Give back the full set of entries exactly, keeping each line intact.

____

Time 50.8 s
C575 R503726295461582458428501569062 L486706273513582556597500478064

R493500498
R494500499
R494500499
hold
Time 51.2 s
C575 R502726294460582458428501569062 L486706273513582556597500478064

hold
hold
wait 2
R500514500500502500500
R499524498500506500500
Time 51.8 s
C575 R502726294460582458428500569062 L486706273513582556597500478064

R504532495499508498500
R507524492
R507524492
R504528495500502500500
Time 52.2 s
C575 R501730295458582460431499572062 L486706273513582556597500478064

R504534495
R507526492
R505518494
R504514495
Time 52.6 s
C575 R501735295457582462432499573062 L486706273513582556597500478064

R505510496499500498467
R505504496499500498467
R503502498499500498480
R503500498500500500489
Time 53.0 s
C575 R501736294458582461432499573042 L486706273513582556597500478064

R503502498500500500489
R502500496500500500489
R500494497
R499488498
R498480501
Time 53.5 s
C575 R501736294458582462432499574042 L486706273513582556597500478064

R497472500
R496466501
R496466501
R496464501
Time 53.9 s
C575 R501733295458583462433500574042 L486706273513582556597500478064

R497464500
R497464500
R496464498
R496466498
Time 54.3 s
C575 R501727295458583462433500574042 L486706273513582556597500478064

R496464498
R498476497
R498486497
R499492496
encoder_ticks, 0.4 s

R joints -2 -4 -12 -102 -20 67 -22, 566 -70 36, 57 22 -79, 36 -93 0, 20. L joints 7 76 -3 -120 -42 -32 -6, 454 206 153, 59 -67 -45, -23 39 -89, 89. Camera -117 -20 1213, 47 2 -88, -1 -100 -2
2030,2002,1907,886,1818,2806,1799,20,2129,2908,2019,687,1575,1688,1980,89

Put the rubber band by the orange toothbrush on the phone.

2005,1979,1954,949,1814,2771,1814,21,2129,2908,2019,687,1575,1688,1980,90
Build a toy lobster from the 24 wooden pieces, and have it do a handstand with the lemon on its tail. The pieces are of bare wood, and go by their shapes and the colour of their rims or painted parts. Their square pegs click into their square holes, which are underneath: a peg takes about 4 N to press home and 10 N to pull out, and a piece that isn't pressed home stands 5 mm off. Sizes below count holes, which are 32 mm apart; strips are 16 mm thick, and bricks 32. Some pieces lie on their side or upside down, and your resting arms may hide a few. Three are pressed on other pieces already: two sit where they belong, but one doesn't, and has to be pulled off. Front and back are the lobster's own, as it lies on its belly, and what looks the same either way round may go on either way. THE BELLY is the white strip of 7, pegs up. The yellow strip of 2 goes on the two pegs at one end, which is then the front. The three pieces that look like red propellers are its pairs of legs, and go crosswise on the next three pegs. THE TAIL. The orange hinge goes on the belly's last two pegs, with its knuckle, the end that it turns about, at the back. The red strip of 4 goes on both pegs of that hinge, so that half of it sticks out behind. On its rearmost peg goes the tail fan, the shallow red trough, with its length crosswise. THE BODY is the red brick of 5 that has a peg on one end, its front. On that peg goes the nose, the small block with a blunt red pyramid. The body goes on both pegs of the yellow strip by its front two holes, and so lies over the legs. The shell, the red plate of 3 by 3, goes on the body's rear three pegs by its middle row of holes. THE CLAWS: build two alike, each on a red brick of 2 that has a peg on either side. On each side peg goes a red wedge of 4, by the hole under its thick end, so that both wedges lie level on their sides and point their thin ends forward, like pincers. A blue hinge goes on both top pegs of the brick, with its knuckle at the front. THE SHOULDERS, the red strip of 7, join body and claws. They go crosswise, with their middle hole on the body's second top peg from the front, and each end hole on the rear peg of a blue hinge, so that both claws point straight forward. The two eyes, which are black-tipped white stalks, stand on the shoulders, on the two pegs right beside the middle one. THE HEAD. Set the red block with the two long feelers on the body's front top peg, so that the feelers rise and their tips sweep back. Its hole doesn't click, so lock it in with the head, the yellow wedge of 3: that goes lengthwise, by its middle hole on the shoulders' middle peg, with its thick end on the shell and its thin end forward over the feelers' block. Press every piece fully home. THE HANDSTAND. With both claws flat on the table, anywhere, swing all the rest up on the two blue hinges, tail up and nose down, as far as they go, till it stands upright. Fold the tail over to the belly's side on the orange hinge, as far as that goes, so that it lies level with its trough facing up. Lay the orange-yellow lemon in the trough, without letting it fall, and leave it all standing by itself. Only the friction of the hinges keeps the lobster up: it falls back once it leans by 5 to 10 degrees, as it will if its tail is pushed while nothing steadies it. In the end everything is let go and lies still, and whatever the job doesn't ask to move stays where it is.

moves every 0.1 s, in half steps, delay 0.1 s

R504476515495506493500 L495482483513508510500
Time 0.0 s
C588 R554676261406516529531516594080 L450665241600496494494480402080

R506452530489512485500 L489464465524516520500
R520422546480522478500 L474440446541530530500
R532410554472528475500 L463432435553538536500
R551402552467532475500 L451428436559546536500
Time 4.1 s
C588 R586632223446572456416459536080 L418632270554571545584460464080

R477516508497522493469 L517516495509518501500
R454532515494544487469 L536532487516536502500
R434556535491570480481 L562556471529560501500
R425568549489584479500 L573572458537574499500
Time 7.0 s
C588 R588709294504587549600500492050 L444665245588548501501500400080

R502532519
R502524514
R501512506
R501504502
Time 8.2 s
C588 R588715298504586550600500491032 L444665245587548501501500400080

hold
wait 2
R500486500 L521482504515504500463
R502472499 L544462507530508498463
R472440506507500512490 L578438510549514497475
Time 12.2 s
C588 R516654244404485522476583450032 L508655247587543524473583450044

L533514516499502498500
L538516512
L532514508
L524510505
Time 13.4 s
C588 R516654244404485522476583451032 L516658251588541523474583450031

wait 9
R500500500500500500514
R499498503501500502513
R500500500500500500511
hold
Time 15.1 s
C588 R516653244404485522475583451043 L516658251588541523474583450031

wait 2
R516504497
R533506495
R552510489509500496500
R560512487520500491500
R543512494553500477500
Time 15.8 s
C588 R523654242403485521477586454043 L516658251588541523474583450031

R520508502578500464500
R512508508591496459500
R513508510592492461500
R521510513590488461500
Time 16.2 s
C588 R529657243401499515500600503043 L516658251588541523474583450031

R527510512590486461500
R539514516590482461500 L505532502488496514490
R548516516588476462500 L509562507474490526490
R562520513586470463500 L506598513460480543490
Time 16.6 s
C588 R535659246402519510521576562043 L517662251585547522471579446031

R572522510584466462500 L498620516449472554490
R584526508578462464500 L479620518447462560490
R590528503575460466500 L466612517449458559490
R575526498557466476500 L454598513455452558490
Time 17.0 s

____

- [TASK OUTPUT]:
Time 50.8 s
C575 R503726295461582458428501569062 L486706273513582556597500478064

R493500498
R494500499
R494500499
hold
Time 51.2 s
C575 R502726294460582458428501569062 L486706273513582556597500478064

hold
hold
wait 2
R500514500500502500500
R499524498500506500500
Time 51.8 s
C575 R502726294460582458428500569062 L486706273513582556597500478064

R504532495499508498500
R507524492
R507524492
R504528495500502500500
Time 52.2 s
C575 R501730295458582460431499572062 L486706273513582556597500478064

R504534495
R507526492
R505518494
R504514495
Time 52.6 s
C575 R501735295457582462432499573062 L486706273513582556597500478064

R505510496499500498467
R505504496499500498467
R503502498499500498480
R503500498500500500489
Time 53.0 s
C575 R501736294458582461432499573042 L486706273513582556597500478064

R503502498500500500489
R502500496500500500489
R500494497
R499488498
R498480501
Time 53.5 s
C575 R501736294458582462432499574042 L486706273513582556597500478064

R497472500
R496466501
R496466501
R496464501
Time 53.9 s
C575 R501733295458583462433500574042 L486706273513582556597500478064

R497464500
R497464500
R496464498
R496466498
Time 54.3 s
C575 R501727295458583462433500574042 L486706273513582556597500478064

R496464498
R498476497
R498486497
R499492496
encoder_ticks, 0.4 s

R joints -2 -4 -12 -102 -20 67 -22, 566 -70 36, 57 22 -79, 36 -93 0, 20. L joints 7 76 -3 -120 -42 -32 -6, 454 206 153, 59 -67 -45, -23 39 -89, 89. Camera -117 -20 1213, 47 2 -88, -1 -100 -2
2030,2002,1907,886,1818,2806,1799,20,2129,2908,2019,687,1575,1688,1980,89

Put the rubber band by the orange toothbrush on the phone.

2005,1979,1954,949,1814,2771,1814,21,2129,2908,2019,687,1575,1688,1980,90
Build a toy lobster from the 24 wooden pieces, and have it do a handstand with the lemon on its tail. The pieces are of bare wood, and go by their shapes and the colour of their rims or painted parts. Their square pegs click into their square holes, which are underneath: a peg takes about 4 N to press home and 10 N to pull out, and a piece that isn't pressed home stands 5 mm off. Sizes below count holes, which are 32 mm apart; strips are 16 mm thick, and bricks 32. Some pieces lie on their side or upside down, and your resting arms may hide a few. Three are pressed on other pieces already: two sit where they belong, but one doesn't, and has to be pulled off. Front and back are the lobster's own, as it lies on its belly, and what looks the same either way round may go on either way. THE BELLY is the white strip of 7, pegs up. The yellow strip of 2 goes on the two pegs at one end, which is then the front. The three pieces that look like red propellers are its pairs of legs, and go crosswise on the next three pegs. THE TAIL. The orange hinge goes on the belly's last two pegs, with its knuckle, the end that it turns about, at the back. The red strip of 4 goes on both pegs of that hinge, so that half of it sticks out behind. On its rearmost peg goes the tail fan, the shallow red trough, with its length crosswise. THE BODY is the red brick of 5 that has a peg on one end, its front. On that peg goes the nose, the small block with a blunt red pyramid. The body goes on both pegs of the yellow strip by its front two holes, and so lies over the legs. The shell, the red plate of 3 by 3, goes on the body's rear three pegs by its middle row of holes. THE CLAWS: build two alike, each on a red brick of 2 that has a peg on either side. On each side peg goes a red wedge of 4, by the hole under its thick end, so that both wedges lie level on their sides and point their thin ends forward, like pincers. A blue hinge goes on both top pegs of the brick, with its knuckle at the front. THE SHOULDERS, the red strip of 7, join body and claws. They go crosswise, with their middle hole on the body's second top peg from the front, and each end hole on the rear peg of a blue hinge, so that both claws point straight forward. The two eyes, which are black-tipped white stalks, stand on the shoulders, on the two pegs right beside the middle one. THE HEAD. Set the red block with the two long feelers on the body's front top peg, so that the feelers rise and their tips sweep back. Its hole doesn't click, so lock it in with the head, the yellow wedge of 3: that goes lengthwise, by its middle hole on the shoulders' middle peg, with its thick end on the shell and its thin end forward over the feelers' block. Press every piece fully home. THE HANDSTAND. With both claws flat on the table, anywhere, swing all the rest up on the two blue hinges, tail up and nose down, as far as they go, till it stands upright. Fold the tail over to the belly's side on the orange hinge, as far as that goes, so that it lies level with its trough facing up. Lay the orange-yellow lemon in the trough, without letting it fall, and leave it all standing by itself. Only the friction of the hinges keeps the lobster up: it falls back once it leans by 5 to 10 degrees, as it will if its tail is pushed while nothing steadies it. In the end everything is let go and lies still, and whatever the job doesn't ask to move stays where it is.

moves every 0.1 s, in half steps, delay 0.1 s

R504476515495506493500 L495482483513508510500
Time 0.0 s
C588 R554676261406516529531516594080 L450665241600496494494480402080

R506452530489512485500 L489464465524516520500
R520422546480522478500 L474440446541530530500
R532410554472528475500 L463432435553538536500
R551402552467532475500 L451428436559546536500
Time 4.1 s
C588 R586632223446572456416459536080 L418632270554571545584460464080

R477516508497522493469 L517516495509518501500
R454532515494544487469 L536532487516536502500
R434556535491570480481 L562556471529560501500
R425568549489584479500 L573572458537574499500
Time 7.0 s
C588 R588709294504587549600500492050 L444665245588548501501500400080

R502532519
R502524514
R501512506
R501504502
Time 8.2 s
C588 R588715298504586550600500491032 L444665245587548501501500400080

hold
wait 2
R500486500 L521482504515504500463
R502472499 L544462507530508498463
R472440506507500512490 L578438510549514497475
Time 12.2 s
C588 R516654244404485522476583450032 L508655247587543524473583450044

L533514516499502498500
L538516512
L532514508
L524510505
Time 13.4 s
C588 R516654244404485522476583451032 L516658251588541523474583450031

wait 9
R500500500500500500514
R499498503501500502513
R500500500500500500511
hold
Time 15.1 s
C588 R516653244404485522475583451043 L516658251588541523474583450031

wait 2
R516504497
R533506495
R552510489509500496500
R560512487520500491500
R543512494553500477500
Time 15.8 s
C588 R523654242403485521477586454043 L516658251588541523474583450031

R520508502578500464500
R512508508591496459500
R513508510592492461500
R521510513590488461500
Time 16.2 s
C588 R529657243401499515500600503043 L516658251588541523474583450031

R527510512590486461500
R539514516590482461500 L505532502488496514490
R548516516588476462500 L509562507474490526490
R562520513586470463500 L506598513460480543490
Time 16.6 s
C588 R535659246402519510521576562043 L517662251585547522471579446031

R572522510584466462500 L498620516449472554490
R584526508578462464500 L479620518447462560490
R590528503575460466500 L466612517449458559490
R575526498557466476500 L454598513455452558490
Time 17.0 s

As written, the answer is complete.